Une des choses que nous devons apprendre de ce mystère, c’est les rôles respectifs du mari et de la femme dans le mariage. Paul nous dit dans ce passage, entre autre, que les rôles du mari et de la femme ne sont pas attribués au hasard et qu’on ne peut les échanger sans obscurcir le plan de Dieu pour le mariage. Les rôles du mari et de la femme sont ancrés dans les rôles distincts de Christ et de son Eglise. Dieu veut dire par la relation entre le mari et la femme (par le mariage) quelque chose à propos de son Fils et de l’Eglise.

Nous voyons cela aux versets 23-25. Le verset 24 compare la femme à l’Eglise et le mari au Christ. Femmes, découvrez votre rôle spécifique en tant que femme en notant la relation de l’Eglise à Christ. Verset 24 : “En tout cas, comme l’Église est soumise à Christ, les femmes aussi doivent l’être à leurs maris en toutes choses”. Et vous, maris, découvrez votre rôle spécifique en tant que mari en notant la relation du Christ à l’Eglise. D’abord au verset 23 : “Le mari est le chef de la femme, comme Christ est le chef de l’Église, qui est son corps, et dont il est le Sauveur”. Puis au verset 25 :Maris, aimez votre femme, comme Christ a aimé l’Église, et s’est livré lui-même pour elle”.

Réfléchissez un instant à ce que nous avons vu depuis le début de cette série de prédications. J’ai essayé de montré à partir de Genèse 1-3 que lorsque le péché est entré dans le monde, l’harmonie du mariage a été ruinée NON parce que les hommes seraient alors devenus des chefs et les femmes des femmes soumises, mais parce qu’à ce moment là, la direction humble et pleine d’amour de l’homme a été déformée chez certains hommes en une volonté de domination et chez d’autres hommes en indifférence et en paresse ; et parce qu’à ce moment là, la soumission intelligente et volontaire de la femme a été déformée chez certaines femmes en une servilité manipulatrice et chez d’autres femmes en une insubordination éhontée. Ce n’est pas le péché qui a créé la direction et la soumission dans le couple ; le péché les a simplement ruinées et tordues, les rendant hideuses et nuisibles.

Mais si cela est vrai, alors la rédemption que nous attendons de la venue de Christ n’est pas le démantèlement de l’ordre original et créationel d’une direction aimante de la part de l’homme et d’une soumission volontaire de la part de la femme, mais au contraire le rétablissement de cette direction et de cette soumission, purifiées des ravages induits par le péché.
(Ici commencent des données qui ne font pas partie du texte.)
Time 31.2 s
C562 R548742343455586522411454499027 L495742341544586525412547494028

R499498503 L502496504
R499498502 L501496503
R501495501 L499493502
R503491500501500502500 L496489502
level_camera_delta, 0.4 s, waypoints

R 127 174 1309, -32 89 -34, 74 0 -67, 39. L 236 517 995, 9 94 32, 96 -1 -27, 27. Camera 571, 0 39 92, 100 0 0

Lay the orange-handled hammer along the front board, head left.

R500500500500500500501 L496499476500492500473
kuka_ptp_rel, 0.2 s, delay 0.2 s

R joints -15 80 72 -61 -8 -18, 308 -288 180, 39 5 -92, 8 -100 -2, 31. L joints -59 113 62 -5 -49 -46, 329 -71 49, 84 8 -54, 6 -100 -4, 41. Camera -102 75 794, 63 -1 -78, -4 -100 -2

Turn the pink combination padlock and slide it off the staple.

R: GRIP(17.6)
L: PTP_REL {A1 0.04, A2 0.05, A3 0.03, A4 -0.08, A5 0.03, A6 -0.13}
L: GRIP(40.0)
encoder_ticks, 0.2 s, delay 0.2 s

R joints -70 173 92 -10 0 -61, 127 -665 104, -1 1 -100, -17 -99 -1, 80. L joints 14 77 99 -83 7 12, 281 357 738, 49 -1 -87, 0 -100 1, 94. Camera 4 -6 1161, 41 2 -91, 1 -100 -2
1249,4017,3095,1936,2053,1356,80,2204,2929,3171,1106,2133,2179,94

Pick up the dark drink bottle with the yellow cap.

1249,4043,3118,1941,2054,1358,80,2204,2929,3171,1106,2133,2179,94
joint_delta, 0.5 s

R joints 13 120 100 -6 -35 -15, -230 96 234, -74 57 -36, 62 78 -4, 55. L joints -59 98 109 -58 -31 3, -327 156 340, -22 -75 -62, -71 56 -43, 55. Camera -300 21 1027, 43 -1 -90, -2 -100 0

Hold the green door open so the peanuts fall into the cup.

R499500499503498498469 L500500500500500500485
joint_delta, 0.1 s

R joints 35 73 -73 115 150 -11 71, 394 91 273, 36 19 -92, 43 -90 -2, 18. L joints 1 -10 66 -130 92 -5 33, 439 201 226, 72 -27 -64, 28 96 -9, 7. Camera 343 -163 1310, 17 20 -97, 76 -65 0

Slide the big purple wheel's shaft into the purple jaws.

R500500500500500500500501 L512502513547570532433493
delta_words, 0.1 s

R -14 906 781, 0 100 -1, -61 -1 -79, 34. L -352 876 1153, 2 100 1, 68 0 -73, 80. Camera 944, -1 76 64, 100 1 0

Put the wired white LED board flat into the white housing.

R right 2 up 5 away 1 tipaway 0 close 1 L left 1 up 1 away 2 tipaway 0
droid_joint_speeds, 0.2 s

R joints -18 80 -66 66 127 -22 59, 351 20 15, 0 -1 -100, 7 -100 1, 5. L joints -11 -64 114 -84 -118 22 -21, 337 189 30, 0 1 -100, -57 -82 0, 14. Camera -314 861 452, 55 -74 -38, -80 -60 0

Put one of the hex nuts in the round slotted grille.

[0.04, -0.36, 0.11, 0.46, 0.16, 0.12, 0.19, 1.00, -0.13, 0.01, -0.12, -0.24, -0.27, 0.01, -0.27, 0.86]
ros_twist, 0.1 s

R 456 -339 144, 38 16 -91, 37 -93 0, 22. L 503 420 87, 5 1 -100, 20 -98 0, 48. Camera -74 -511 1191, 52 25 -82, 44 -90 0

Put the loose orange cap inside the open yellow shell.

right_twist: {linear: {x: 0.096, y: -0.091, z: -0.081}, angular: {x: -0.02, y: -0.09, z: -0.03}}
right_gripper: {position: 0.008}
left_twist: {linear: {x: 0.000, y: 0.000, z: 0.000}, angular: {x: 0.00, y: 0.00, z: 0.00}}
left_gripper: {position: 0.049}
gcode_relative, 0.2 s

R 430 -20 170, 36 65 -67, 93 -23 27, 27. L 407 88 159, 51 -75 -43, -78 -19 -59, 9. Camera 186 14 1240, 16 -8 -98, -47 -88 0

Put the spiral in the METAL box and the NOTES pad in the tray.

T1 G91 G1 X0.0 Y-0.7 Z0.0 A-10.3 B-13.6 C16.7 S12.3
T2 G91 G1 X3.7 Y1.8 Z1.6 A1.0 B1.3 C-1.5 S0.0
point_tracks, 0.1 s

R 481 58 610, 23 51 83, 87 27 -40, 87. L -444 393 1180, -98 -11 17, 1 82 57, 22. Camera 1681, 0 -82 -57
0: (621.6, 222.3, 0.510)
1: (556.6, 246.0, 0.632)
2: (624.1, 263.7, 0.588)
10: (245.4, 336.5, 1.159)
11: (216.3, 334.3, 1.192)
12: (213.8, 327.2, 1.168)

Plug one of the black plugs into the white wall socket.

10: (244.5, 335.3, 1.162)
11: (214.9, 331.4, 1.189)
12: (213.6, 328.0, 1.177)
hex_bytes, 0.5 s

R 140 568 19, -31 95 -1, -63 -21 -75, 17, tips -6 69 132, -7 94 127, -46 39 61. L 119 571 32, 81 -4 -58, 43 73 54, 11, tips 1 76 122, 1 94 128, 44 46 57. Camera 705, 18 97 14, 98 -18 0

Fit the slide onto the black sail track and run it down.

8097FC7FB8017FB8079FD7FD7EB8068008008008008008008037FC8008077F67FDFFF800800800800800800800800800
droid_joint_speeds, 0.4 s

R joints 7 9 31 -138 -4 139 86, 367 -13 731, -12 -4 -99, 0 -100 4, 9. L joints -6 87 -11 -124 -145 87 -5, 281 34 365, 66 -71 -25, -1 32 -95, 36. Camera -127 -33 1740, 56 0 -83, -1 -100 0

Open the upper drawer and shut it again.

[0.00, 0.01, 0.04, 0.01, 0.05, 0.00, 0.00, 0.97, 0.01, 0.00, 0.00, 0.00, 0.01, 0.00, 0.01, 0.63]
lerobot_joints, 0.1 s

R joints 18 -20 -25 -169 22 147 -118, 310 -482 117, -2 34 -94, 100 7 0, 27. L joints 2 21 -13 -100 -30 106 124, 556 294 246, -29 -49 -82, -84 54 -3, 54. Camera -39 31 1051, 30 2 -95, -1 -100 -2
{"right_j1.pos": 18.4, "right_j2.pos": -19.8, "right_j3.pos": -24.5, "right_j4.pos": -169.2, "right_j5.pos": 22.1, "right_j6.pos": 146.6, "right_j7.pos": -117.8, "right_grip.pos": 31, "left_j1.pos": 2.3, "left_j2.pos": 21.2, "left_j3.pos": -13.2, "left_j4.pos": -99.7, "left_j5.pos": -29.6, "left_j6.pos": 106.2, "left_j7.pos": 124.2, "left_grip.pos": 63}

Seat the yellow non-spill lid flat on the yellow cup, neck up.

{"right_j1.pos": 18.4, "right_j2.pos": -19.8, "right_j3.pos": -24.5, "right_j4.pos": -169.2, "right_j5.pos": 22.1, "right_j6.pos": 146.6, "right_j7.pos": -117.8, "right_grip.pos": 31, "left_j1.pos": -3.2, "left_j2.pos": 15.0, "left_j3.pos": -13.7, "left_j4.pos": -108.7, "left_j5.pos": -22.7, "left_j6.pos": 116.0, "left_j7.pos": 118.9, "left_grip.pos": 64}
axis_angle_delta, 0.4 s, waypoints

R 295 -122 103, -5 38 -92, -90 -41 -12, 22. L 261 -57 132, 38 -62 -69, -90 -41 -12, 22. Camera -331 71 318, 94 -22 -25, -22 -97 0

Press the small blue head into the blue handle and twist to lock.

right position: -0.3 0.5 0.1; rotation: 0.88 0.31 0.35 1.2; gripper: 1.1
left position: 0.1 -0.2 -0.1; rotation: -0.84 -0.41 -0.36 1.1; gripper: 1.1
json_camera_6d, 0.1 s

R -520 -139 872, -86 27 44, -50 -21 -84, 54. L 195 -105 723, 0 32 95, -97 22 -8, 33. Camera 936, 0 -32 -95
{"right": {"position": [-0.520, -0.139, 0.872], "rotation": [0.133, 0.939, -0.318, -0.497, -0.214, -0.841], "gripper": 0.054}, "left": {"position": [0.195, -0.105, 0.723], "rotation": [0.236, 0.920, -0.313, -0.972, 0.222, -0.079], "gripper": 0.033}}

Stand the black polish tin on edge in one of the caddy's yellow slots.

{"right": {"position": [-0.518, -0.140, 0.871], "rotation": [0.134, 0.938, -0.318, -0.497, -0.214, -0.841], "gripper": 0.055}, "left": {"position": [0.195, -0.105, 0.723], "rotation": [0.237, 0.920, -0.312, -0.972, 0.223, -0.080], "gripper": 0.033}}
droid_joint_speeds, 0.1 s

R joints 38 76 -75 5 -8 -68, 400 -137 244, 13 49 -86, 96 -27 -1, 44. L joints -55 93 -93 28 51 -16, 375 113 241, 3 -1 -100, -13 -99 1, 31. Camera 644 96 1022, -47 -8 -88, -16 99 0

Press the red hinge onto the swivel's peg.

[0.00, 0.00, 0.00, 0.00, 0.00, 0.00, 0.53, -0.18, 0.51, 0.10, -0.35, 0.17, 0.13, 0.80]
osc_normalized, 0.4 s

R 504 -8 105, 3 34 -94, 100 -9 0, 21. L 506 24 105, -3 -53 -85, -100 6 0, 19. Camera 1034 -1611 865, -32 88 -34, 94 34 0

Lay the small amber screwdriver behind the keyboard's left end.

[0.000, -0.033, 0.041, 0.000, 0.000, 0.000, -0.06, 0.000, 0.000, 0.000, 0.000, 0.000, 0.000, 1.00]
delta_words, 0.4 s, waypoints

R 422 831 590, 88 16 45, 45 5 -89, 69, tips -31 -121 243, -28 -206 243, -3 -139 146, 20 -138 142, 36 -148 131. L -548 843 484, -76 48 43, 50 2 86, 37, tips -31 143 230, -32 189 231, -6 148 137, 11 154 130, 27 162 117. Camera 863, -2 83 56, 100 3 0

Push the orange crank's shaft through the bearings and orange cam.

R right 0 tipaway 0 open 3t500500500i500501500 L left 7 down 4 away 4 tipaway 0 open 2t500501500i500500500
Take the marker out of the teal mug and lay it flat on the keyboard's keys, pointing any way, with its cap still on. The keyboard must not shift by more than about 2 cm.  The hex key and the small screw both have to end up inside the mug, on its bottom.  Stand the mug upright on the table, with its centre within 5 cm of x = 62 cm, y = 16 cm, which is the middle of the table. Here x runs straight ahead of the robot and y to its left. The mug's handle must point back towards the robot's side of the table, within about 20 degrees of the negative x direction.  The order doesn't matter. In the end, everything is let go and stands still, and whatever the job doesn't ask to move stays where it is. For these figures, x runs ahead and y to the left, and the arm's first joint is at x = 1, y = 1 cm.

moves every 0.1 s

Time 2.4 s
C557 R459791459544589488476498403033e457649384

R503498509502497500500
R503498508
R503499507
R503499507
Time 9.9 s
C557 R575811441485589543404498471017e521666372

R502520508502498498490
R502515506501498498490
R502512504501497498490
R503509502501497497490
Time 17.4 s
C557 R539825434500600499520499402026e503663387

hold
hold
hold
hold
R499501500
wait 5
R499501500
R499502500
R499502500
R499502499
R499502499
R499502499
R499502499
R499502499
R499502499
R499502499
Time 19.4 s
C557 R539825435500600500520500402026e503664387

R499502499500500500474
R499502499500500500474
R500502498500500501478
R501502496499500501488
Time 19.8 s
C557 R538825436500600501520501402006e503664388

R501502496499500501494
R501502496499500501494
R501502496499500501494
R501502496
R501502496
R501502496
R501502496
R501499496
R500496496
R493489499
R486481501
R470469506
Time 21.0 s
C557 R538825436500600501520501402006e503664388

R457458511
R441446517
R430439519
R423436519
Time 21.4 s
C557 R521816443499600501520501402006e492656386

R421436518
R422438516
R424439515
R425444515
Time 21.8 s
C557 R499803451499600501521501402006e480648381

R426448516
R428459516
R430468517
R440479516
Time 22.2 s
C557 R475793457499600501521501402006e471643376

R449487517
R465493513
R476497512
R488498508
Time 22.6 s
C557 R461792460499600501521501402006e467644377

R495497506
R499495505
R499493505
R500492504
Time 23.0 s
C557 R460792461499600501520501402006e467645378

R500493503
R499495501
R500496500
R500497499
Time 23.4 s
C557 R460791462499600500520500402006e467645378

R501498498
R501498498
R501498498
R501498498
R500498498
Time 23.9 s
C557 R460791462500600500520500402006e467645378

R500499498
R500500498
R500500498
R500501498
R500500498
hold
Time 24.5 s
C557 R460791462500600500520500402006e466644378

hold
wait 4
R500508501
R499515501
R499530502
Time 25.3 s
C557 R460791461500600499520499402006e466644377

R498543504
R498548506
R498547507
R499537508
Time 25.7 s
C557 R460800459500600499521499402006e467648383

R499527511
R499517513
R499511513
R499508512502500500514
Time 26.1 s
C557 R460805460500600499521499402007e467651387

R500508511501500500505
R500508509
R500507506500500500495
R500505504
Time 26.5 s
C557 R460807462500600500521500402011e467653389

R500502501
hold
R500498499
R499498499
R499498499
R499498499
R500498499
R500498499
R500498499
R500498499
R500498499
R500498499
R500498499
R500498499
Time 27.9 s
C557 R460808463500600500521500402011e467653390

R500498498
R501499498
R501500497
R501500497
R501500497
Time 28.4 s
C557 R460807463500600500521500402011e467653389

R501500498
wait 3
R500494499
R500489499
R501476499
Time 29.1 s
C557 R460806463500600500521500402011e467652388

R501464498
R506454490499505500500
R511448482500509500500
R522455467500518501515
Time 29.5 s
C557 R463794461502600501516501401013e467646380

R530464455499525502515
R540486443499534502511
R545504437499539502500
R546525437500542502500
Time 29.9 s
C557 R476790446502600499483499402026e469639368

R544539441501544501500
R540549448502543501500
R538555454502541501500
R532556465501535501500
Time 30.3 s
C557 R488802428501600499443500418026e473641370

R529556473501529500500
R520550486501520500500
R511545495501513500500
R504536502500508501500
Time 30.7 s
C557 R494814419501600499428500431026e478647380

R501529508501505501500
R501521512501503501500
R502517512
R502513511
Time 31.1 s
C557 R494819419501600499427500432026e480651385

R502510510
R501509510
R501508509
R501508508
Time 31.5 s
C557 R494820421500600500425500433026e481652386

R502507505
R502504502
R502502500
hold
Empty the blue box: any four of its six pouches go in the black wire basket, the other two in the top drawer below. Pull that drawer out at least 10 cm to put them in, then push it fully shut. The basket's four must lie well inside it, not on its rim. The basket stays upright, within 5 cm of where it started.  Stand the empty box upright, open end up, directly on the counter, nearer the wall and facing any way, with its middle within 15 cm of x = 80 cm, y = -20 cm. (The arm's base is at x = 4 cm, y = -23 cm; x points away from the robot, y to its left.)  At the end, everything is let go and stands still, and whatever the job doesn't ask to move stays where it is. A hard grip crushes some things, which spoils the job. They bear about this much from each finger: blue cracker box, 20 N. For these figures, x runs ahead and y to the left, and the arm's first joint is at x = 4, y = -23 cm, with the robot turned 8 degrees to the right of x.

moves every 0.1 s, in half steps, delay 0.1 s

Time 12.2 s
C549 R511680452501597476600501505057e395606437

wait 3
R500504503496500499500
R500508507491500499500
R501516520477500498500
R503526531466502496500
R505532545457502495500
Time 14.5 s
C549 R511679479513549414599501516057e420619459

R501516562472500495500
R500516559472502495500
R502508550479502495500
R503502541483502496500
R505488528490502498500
Et c’est justment ce que nous trouvons en Ephésiens 5.21-33. Femmes, que votre soumission perdue soit échangée et à nouveau modelée d’après le plan de Dieu pour l’Eglise ! Maris, que votre direction perdue soit échangée et à nouveau modelée d’après le plan de Dieu pour Christ !

C’est pourquoi, être le chef de la femme n’implique pas le droit de commander et de maîtriser. Il s’agit au contraire d’une responsabilité d’aimer comme Christ – de se livrer soi-même pour sa femme comme un chef-serviteur. Et la soumission biblique, ce n’est pas être une esclave, être contrainte par son mari et vivre dans la peur. Ce n’est pas ainsi que Christ veut que l’Eglise réponde à sa direction : il veut qu’elle soit libre, volontaire, joyeuse, se purifiant et se fortifiant.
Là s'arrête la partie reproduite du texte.